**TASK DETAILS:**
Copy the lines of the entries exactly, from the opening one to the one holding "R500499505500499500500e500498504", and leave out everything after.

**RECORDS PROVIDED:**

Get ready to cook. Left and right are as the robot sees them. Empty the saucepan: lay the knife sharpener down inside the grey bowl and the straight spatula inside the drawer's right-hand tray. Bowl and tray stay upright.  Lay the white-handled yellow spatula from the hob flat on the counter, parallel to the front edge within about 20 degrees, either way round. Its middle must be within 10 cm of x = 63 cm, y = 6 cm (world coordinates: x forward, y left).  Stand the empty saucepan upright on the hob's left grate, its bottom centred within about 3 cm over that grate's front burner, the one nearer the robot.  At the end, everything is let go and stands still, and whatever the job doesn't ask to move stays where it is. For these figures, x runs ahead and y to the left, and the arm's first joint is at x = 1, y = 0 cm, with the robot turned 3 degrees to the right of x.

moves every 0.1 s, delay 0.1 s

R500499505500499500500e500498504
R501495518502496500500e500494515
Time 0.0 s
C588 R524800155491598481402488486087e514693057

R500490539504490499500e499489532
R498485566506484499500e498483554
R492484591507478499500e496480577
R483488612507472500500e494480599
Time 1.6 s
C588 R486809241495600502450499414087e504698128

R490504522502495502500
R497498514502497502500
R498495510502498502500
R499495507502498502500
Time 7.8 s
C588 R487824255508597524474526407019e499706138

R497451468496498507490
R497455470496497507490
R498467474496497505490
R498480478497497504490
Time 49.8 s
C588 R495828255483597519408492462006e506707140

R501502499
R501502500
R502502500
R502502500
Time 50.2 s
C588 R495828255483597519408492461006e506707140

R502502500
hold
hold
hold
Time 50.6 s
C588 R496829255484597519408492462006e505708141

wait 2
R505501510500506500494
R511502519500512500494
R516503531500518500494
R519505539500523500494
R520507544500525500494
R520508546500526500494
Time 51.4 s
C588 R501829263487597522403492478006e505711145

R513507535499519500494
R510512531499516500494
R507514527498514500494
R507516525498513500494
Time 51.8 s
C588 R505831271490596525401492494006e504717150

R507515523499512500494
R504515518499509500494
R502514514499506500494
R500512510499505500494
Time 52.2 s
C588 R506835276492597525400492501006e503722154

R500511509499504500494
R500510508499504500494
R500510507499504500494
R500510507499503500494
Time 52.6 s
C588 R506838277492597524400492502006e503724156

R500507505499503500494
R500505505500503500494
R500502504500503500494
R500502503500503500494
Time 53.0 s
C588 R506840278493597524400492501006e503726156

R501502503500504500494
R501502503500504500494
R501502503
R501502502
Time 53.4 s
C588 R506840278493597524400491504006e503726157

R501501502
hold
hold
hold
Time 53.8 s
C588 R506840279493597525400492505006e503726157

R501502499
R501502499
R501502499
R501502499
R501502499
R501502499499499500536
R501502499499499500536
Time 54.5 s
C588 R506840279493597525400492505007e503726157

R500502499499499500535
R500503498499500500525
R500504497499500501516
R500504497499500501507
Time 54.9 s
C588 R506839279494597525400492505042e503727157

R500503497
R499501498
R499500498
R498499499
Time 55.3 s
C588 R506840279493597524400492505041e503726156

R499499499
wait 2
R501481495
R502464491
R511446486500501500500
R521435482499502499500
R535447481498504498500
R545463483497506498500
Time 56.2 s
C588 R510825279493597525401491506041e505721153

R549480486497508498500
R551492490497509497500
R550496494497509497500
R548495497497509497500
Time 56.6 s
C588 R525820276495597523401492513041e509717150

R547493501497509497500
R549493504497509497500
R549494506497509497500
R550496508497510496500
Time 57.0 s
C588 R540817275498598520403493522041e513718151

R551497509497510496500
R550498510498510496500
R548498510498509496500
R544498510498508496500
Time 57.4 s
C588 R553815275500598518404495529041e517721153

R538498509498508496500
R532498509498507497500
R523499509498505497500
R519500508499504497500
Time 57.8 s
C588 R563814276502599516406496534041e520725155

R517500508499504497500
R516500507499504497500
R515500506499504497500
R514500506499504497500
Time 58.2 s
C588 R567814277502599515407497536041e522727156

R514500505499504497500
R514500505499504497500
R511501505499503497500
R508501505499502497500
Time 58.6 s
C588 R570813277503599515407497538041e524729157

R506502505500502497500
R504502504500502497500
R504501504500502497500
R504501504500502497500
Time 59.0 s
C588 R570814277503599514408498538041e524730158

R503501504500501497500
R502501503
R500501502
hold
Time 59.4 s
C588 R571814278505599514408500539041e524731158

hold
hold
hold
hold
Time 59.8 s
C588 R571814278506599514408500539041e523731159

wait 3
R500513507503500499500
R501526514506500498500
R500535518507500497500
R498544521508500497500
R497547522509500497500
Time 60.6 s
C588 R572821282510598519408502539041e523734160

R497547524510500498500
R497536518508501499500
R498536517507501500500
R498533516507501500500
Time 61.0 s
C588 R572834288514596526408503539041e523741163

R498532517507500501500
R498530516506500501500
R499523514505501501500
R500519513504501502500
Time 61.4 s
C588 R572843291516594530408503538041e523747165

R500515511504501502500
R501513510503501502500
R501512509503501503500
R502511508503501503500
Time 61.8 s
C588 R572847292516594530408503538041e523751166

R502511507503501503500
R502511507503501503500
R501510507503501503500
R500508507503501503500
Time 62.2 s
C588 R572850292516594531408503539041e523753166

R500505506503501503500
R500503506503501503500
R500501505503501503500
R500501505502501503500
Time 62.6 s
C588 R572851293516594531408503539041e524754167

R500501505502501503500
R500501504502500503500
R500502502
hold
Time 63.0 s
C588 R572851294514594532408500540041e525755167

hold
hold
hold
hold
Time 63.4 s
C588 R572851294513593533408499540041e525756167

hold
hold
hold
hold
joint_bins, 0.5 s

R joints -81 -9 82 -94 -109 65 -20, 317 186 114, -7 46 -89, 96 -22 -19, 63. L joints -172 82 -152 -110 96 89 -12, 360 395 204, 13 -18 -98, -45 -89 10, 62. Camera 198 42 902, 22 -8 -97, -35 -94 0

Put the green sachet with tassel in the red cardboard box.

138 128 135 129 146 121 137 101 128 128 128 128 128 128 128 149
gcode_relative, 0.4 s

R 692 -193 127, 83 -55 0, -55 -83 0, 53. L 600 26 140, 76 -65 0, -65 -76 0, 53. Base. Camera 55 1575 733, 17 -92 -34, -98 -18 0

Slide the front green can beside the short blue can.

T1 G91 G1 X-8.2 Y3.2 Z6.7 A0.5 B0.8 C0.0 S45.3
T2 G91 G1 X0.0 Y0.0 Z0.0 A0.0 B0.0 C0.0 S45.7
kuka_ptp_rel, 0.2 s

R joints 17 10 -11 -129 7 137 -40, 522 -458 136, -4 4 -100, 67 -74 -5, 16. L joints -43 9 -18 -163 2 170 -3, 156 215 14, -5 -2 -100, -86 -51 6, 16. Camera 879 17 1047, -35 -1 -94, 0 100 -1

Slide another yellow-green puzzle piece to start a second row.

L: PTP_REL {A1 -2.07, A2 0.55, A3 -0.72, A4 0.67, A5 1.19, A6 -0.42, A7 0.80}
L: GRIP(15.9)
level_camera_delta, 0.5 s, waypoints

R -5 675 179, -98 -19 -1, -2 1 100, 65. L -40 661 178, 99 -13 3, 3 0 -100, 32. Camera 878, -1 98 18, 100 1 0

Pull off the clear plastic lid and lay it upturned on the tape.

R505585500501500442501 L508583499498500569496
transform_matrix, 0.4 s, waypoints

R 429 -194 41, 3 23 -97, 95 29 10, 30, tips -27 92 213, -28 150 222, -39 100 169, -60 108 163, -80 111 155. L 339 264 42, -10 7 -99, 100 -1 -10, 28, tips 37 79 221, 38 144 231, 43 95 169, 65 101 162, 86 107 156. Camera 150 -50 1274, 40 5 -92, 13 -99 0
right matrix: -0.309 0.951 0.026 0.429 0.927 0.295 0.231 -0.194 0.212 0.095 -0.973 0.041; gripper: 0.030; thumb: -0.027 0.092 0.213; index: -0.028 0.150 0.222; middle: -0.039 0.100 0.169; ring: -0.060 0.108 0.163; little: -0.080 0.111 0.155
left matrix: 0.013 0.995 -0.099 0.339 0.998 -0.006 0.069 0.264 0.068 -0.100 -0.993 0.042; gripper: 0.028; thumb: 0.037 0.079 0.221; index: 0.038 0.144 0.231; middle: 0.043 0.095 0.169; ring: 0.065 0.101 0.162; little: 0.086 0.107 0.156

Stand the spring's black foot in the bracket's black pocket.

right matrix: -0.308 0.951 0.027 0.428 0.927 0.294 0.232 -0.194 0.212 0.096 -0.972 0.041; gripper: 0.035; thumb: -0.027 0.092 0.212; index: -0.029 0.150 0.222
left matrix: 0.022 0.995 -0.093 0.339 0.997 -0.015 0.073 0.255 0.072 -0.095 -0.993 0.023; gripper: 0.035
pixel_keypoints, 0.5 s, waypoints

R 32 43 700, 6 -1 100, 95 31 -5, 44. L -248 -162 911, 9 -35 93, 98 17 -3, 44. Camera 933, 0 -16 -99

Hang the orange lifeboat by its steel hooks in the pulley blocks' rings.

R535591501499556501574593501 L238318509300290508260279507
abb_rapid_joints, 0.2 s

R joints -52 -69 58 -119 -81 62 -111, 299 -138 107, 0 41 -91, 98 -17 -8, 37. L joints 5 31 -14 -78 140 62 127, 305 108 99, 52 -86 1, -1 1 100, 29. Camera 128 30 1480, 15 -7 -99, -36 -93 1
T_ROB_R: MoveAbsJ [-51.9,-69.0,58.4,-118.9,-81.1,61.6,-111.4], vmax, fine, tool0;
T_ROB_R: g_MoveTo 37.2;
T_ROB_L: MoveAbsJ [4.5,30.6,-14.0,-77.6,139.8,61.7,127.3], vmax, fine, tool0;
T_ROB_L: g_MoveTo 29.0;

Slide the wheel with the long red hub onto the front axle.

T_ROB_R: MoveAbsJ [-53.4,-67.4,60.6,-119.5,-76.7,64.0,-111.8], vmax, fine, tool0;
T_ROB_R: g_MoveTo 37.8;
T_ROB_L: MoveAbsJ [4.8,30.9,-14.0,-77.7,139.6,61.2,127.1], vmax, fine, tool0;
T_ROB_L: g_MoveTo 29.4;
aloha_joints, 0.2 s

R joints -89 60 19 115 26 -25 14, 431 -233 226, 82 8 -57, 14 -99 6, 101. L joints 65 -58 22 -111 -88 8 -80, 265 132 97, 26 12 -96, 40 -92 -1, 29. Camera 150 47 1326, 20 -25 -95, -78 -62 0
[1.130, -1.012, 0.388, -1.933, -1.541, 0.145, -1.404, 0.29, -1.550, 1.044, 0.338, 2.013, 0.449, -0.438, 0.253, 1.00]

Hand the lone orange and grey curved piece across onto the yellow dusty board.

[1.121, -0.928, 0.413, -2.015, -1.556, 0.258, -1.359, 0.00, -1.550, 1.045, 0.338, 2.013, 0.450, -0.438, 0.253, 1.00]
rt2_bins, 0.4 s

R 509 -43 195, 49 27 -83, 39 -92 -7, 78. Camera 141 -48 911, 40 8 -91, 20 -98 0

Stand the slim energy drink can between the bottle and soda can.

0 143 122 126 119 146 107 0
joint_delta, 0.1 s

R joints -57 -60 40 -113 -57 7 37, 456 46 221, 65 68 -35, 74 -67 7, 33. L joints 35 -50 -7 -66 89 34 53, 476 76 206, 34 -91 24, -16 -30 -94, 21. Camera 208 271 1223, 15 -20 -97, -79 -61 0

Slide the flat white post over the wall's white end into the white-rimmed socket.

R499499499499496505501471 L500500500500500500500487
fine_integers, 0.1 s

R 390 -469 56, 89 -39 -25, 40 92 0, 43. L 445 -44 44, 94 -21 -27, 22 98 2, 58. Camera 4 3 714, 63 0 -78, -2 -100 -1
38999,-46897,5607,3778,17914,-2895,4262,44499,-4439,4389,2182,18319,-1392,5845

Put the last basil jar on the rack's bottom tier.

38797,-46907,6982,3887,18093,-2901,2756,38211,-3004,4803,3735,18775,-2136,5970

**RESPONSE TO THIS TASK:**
Get ready to cook. Left and right are as the robot sees them. Empty the saucepan: lay the knife sharpener down inside the grey bowl and the straight spatula inside the drawer's right-hand tray. Bowl and tray stay upright.  Lay the white-handled yellow spatula from the hob flat on the counter, parallel to the front edge within about 20 degrees, either way round. Its middle must be within 10 cm of x = 63 cm, y = 6 cm (world coordinates: x forward, y left).  Stand the empty saucepan upright on the hob's left grate, its bottom centred within about 3 cm over that grate's front burner, the one nearer the robot.  At the end, everything is let go and stands still, and whatever the job doesn't ask to move stays where it is. For these figures, x runs ahead and y to the left, and the arm's first joint is at x = 1, y = 0 cm, with the robot turned 3 degrees to the right of x.

moves every 0.1 s, delay 0.1 s

R500499505500499500500e500498504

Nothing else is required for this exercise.